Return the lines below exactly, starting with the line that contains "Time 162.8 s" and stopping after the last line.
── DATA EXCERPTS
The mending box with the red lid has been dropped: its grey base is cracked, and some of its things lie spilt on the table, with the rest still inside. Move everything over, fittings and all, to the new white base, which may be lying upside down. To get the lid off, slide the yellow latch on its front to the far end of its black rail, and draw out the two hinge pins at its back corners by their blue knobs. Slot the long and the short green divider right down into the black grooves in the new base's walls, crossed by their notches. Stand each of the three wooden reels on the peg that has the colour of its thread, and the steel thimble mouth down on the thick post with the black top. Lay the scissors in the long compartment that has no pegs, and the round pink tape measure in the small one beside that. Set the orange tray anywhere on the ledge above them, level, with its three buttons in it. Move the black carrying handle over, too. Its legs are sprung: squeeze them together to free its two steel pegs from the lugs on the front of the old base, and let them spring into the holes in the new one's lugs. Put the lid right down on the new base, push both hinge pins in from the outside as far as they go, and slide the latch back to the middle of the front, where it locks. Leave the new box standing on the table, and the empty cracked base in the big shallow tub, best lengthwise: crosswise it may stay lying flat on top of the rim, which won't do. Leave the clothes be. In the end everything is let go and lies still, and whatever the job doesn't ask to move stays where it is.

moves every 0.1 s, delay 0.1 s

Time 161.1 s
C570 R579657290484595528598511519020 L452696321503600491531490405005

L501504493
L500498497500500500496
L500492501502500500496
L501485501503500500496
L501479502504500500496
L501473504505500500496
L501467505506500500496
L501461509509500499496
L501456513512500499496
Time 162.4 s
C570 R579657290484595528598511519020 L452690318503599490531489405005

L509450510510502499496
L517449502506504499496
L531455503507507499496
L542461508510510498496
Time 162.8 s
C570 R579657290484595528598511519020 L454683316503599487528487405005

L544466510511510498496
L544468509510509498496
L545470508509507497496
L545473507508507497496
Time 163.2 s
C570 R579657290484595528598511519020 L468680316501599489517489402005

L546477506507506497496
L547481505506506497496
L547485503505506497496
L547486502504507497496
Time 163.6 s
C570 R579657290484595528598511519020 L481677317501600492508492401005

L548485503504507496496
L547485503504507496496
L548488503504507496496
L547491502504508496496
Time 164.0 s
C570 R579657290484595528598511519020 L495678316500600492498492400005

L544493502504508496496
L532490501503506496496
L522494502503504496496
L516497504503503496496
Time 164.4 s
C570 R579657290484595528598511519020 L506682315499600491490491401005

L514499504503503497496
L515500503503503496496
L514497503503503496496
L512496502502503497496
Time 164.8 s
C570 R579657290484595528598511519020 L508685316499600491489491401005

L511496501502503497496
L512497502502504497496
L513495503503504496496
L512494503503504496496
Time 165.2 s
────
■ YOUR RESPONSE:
Time 162.8 s
C570 R579657290484595528598511519020 L454683316503599487528487405005

L544466510511510498496
L544468509510509498496
L545470508509507497496
L545473507508507497496
Time 163.2 s
C570 R579657290484595528598511519020 L468680316501599489517489402005

L546477506507506497496
L547481505506506497496
L547485503505506497496
L547486502504507497496
Time 163.6 s
C570 R579657290484595528598511519020 L481677317501600492508492401005

L548485503504507496496
L547485503504507496496
L548488503504507496496
L547491502504508496496
Time 164.0 s
C570 R579657290484595528598511519020 L495678316500600492498492400005

L544493502504508496496
L532490501503506496496
L522494502503504496496
L516497504503503496496
Time 164.4 s
C570 R579657290484595528598511519020 L506682315499600491490491401005

L514499504503503497496
L515500503503503496496
L514497503503503496496
L512496502502503497496
Time 164.8 s
C570 R579657290484595528598511519020 L508685316499600491489491401005

L511496501502503497496
L512497502502504497496
L513495503503504496496
L512494503503504496496
Time 165.2 s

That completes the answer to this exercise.